Re: Print correct startup cost for the group aggregate.

From: Ashutosh Bapat <ashutosh(dot)bapat(at)enterprisedb(dot)com>
To: Rushabh Lathia <rushabh(dot)lathia(at)gmail(dot)com>
Cc: Robert Haas <robertmhaas(at)gmail(dot)com>, PostgreSQL Hackers <pgsql-hackers(at)postgresql(dot)org>
Subject: Re: Print correct startup cost for the group aggregate.
Date: 2017-03-06 09:25:03
Message-ID: CAFjFpRfvJEsStm3trC7h_GGDPC-YMqaXMjGUHo5e4QMMtYRr5g@mail.gmail.com
Views: Raw Message | Whole Thread | Download mbox | Resend email
Thread:
Lists: pgsql-hackers

>
>
> I understood you reasoning of why startup_cost = input_startup_cost and not
> input_total_cost for aggregation by sorting. But what I didn't understand is
> how come higher startup cost for aggregation by sorting would force hash
> aggregation to be chosen? I am not clear about this part.

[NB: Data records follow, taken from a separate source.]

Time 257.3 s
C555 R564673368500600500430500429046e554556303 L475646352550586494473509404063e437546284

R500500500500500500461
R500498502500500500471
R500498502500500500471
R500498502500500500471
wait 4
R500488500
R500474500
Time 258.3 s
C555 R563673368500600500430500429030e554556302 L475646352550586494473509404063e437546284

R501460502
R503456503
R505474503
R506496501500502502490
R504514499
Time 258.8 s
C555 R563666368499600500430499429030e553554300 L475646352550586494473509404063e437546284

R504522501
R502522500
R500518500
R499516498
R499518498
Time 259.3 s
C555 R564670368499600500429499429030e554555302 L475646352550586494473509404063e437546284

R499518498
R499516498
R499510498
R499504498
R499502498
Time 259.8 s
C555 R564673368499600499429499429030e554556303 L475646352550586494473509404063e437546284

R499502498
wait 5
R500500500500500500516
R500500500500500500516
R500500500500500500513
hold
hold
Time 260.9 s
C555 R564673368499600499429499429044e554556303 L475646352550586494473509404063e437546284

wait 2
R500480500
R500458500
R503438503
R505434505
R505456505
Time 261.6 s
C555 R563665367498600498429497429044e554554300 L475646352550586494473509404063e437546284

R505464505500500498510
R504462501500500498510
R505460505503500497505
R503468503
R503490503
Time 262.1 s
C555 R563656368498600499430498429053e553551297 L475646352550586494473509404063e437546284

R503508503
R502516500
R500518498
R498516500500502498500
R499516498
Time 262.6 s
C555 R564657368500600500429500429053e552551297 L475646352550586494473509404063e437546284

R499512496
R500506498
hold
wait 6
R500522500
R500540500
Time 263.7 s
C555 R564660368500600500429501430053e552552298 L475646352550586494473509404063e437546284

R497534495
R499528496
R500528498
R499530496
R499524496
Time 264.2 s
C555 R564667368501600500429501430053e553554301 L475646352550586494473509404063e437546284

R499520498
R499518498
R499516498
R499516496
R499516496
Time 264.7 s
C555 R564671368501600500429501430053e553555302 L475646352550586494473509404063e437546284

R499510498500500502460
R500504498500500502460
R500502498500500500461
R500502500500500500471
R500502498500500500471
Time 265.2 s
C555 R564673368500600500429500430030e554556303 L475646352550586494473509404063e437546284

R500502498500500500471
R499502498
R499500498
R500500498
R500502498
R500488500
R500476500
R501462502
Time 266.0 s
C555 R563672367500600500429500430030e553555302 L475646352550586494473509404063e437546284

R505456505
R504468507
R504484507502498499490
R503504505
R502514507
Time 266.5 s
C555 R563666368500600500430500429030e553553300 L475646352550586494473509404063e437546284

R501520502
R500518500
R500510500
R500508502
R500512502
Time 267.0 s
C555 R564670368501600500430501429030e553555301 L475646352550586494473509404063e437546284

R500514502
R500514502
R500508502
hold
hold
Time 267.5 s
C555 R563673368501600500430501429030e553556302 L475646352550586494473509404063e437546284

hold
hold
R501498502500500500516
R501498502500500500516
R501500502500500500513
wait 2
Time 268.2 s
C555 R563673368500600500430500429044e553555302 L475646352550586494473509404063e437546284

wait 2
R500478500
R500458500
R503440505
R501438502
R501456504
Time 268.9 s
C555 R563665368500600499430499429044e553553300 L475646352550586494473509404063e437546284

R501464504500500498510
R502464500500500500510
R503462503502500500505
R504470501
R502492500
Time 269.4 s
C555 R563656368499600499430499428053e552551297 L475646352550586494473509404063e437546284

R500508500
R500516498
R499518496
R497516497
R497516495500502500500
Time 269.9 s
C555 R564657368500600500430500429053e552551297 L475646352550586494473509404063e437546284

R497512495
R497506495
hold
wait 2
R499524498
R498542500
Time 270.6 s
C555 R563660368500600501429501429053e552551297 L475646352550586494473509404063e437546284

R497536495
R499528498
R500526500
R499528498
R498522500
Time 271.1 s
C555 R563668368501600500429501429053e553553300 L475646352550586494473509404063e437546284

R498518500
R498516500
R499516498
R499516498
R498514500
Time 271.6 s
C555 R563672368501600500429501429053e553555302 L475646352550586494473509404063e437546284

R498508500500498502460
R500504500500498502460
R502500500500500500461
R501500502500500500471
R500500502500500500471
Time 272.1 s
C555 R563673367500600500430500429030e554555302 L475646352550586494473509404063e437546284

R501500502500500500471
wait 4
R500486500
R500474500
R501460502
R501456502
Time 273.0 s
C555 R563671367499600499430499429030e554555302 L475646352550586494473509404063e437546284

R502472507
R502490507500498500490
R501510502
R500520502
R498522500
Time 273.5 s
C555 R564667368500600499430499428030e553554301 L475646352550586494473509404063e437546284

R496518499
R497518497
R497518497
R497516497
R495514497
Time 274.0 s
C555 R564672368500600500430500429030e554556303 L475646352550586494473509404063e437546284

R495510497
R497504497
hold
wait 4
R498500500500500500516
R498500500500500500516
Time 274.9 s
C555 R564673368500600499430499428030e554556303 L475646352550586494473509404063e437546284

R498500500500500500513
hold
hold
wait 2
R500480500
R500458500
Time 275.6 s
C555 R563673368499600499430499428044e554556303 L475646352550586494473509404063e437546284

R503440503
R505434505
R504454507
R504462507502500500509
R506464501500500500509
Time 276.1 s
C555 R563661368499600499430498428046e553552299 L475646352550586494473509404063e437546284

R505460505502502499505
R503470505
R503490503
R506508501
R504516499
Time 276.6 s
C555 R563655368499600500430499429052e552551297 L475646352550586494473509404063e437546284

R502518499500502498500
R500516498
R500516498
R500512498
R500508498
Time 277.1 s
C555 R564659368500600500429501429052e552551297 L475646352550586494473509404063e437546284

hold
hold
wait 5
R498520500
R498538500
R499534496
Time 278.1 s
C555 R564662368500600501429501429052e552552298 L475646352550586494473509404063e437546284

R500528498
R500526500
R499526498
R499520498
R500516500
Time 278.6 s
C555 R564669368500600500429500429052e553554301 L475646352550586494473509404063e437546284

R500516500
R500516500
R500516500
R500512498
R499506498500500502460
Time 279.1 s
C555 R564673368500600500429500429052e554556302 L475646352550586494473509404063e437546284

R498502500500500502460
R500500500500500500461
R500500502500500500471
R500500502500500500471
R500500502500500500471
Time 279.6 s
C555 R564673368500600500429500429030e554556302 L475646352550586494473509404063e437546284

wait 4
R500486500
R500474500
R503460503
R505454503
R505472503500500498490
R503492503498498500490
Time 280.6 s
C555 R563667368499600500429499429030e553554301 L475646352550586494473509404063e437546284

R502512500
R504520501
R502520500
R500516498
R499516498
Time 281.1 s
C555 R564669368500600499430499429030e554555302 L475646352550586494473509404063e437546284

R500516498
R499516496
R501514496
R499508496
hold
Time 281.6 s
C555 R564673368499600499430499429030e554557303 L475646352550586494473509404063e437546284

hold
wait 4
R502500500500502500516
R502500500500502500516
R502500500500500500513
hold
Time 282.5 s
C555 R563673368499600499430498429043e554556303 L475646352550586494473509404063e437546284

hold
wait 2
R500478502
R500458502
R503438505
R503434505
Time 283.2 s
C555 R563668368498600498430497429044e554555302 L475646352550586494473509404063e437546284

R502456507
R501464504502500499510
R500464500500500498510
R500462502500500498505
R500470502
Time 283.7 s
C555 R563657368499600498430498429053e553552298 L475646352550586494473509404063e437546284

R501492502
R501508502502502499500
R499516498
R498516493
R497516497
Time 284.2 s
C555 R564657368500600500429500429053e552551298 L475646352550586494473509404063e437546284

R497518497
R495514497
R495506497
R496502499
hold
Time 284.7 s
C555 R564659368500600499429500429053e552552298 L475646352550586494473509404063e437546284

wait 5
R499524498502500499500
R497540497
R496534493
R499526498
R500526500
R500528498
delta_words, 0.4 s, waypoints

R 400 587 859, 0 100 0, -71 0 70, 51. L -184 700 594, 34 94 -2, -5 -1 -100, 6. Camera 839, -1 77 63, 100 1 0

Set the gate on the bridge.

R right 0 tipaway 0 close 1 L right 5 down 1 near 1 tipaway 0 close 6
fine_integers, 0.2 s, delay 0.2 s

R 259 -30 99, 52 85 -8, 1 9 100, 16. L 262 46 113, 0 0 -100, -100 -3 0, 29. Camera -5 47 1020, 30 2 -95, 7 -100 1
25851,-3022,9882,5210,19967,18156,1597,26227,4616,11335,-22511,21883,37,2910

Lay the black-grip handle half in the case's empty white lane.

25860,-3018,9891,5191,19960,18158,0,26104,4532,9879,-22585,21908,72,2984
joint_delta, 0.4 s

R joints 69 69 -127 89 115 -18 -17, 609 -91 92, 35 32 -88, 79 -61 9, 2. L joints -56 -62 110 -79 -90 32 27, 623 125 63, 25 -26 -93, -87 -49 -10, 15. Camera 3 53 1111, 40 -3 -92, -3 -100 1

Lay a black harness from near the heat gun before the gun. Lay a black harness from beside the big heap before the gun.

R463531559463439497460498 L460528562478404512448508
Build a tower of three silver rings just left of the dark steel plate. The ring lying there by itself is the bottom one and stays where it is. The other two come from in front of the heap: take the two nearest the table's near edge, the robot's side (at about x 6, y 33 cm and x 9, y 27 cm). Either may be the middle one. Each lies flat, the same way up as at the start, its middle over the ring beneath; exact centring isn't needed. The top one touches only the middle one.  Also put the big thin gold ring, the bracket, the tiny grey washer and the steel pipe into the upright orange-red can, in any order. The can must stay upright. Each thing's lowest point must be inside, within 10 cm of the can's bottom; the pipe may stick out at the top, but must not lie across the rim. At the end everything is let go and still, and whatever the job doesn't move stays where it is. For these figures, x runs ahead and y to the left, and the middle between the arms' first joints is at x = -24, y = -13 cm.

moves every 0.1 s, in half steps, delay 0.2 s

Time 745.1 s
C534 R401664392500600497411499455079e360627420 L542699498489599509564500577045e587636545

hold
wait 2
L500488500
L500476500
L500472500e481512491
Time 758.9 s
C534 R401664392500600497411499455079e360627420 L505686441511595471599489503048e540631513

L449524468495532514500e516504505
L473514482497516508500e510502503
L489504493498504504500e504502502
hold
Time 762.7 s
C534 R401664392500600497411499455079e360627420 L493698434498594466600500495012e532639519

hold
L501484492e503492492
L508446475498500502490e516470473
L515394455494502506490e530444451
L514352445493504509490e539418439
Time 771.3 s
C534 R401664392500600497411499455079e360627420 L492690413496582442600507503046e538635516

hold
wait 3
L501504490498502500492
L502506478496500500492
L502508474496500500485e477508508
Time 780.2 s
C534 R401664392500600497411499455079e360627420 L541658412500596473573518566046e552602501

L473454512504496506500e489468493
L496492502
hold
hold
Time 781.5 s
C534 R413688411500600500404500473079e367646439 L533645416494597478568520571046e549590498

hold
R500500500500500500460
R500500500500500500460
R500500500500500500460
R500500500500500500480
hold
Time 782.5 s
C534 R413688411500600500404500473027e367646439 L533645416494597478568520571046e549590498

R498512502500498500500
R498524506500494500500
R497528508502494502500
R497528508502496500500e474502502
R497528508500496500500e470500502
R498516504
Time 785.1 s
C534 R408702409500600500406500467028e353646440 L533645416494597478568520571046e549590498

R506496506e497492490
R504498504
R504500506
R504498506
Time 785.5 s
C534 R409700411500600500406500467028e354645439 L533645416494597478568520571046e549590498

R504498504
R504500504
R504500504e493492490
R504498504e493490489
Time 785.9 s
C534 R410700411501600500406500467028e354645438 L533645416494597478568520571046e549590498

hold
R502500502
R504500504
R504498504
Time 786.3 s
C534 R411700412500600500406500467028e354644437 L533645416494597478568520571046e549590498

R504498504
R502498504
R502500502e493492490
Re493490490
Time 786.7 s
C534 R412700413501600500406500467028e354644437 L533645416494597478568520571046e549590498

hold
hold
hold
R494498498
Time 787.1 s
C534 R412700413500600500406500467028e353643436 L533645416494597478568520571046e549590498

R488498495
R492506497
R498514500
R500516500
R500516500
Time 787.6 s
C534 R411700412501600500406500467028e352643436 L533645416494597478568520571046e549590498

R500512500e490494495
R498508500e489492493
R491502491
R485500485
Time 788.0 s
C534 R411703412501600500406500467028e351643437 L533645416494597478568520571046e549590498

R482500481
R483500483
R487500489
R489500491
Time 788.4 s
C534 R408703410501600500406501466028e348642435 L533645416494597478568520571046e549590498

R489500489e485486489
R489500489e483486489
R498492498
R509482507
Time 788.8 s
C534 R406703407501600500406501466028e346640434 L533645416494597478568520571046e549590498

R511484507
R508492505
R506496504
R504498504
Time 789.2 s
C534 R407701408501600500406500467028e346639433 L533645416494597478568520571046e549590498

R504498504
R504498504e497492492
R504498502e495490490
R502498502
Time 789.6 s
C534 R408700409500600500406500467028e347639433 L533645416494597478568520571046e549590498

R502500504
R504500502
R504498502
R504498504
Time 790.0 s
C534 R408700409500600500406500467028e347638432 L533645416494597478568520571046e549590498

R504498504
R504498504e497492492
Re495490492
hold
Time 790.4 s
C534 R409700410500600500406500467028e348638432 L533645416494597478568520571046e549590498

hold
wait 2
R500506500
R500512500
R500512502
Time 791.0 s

See this comment in cost_agg()
* Note: in this cost model, AGG_SORTED and AGG_HASHED have exactly the
* same total CPU cost, but AGG_SORTED has lower startup cost. If the
* input path is already sorted appropriately, AGG_SORTED should be
* preferred (since it has no risk of memory overflow).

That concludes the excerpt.